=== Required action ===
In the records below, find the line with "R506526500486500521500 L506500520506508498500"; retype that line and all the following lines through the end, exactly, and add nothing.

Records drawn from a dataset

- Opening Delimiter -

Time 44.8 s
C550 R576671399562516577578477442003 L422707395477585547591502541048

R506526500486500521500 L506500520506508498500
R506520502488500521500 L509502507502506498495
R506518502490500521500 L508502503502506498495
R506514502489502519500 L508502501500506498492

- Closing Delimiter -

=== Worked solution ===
R506526500486500521500 L506500520506508498500
R506520502488500521500 L509502507502506498495
R506518502490500521500 L508502503502506498495
R506514502489502519500 L508502501500506498492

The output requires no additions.